« Une seule famille humaine »

Engagée dans la Pastorale des Migrants

« Ce que vous avez fait à l’un de ces petits, c’est à moi que vous l’avez fait » - cette phrase de l’évangile était très chère à Charles de Foucauld. Rencontrer le Christ dans les plus petits, les pauvres, c’est devenu un fil rouge dans sa vie. Partageant la vie des Touaregs au Sahara, il voulait être leur frère, le frère de tous, le frère universel.

L'équipe nationale de la Pastorale des Migrants

Cette intuition de Charles de Foucauld m’accompagne depuis bien longtemps dans ma vie de Petite Sœur. Elle se concrétise maintenant d’une manière nouvelle dans mon travail à la Pastorale des Migrants. Depuis 2011 je fais partie de l’équipe d’animation du Service National de la Pastorale des Migrants (qui est un service des évêques de France).

Humaniser  la rencontre avec l'étranger, être solidaire avec le frère/la sœur en difficulté et encourager les Eglises locales à accueillir les chrétiens d'origine étrangère – ce sont des axes de notre engagement, au nom de l’évangile.

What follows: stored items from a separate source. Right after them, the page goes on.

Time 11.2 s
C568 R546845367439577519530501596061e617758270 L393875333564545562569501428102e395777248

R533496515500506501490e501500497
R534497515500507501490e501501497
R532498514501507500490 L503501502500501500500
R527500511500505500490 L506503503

Mais concrètement : comment cela se traduit-il dans mon quotidien ? Je pense d’abord à tant de rencontres avec des migrants ou avec les personnes engagées auprès des migrants, à tant de témoignages reçus, parfois même par mail ou courrier, dans l’anonymat:
- Je pense à un jeune Congolais, venu en France encore mineur. Au sein d’un groupe de la Pastorale des Migrants, il a découvert, qu’il est important pour d’autres, qu’il compte pour eux. Il a commencé à « exister » d’une nouvelle manière.
- Je pense à une jeune chrétienne qui m’écrit avec beaucoup de souffrance : Quand est-ce que les autres paroissiens vont commencer à me regarder comme une sœur, et non plus comme une étrangère ? Quand est-ce que quelqu’un va me dire enfin « Bonjour » ?
- Je pense à tant de personnes engagées auprès des migrants qui se battent à leur côté pour les aider à obtenir leurs papiers, un logement, un travail, des soins, qui cherchent avec eux une vie dans la dignité après avoir vécu tant de souffrances et d’errances.

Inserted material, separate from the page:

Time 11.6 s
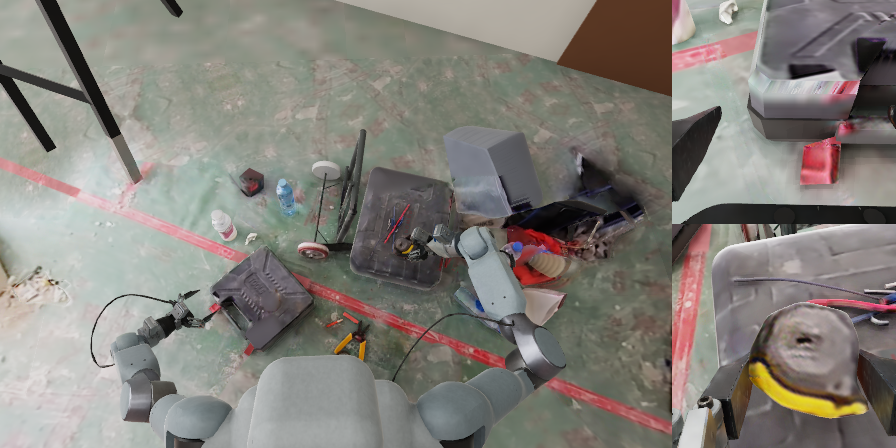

- Je pense à ces célébrations multiculturelles, avec des chrétiens de différentes cultures et nations – expérience d’universalité où nous nous retrouvons frères et sœurs dans le Christ, dans la diversité de nos sensibilités et de nos manières à exprimer notre foi.

Célébration de la Pastorale des Migrants à Nantes


Toutes ces expériences ne me laissent pas indifférente. Si la question de l’intégration est certes complexe, je suis interpellée par toutes ces personnes venues d’ailleurs, je suis interpellée dans ma foi, mais aussi tout simplement dans mon humanité. Je suis confrontée aux injustices au niveau mondial, souvent à l’origine des migrations. Je suis confrontée aux persécutions et souffrances subies par tant de migrants. Et quand ils arrivent en France, combien de fois entendent-ils : « Tu n’as qu’à rentrer chez toi ! » Ou je lis les chiffres d’expulsions dans le journal, comme si on parlait des marchandises… Et je suis habitée par ces phrases de l’évangile : « J’étais étranger et vous m’avez accueilli ; ce que vous avez fait à l’un de ces petits, c’est à moi que vous l’avez fait… »

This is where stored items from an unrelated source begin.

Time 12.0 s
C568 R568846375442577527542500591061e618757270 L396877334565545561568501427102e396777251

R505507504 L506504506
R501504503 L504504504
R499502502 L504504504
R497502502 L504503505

Nous travaillons en lien étroit avec des associations et organisations au service des migrants. Leurs compétences et engagements permet d’aider les migrants dans les questions très concrètes de leur vie quotidienne (papiers, droits, intégration, logement,...) Le partenariat avec d’autres permet aussi le plaidoyer au niveau politique et juridique pour faire avancer la situation des migrants et permettre une vie plus digne. Et néanmoins, nous restons confrontés aussi à beaucoup d’impuissance, quand on n’arrive pas à débloquer certaines situations, quand les gens restent dans la rue, quand des personnes doivent quitter la France et affronter un avenir plus qu’incertain.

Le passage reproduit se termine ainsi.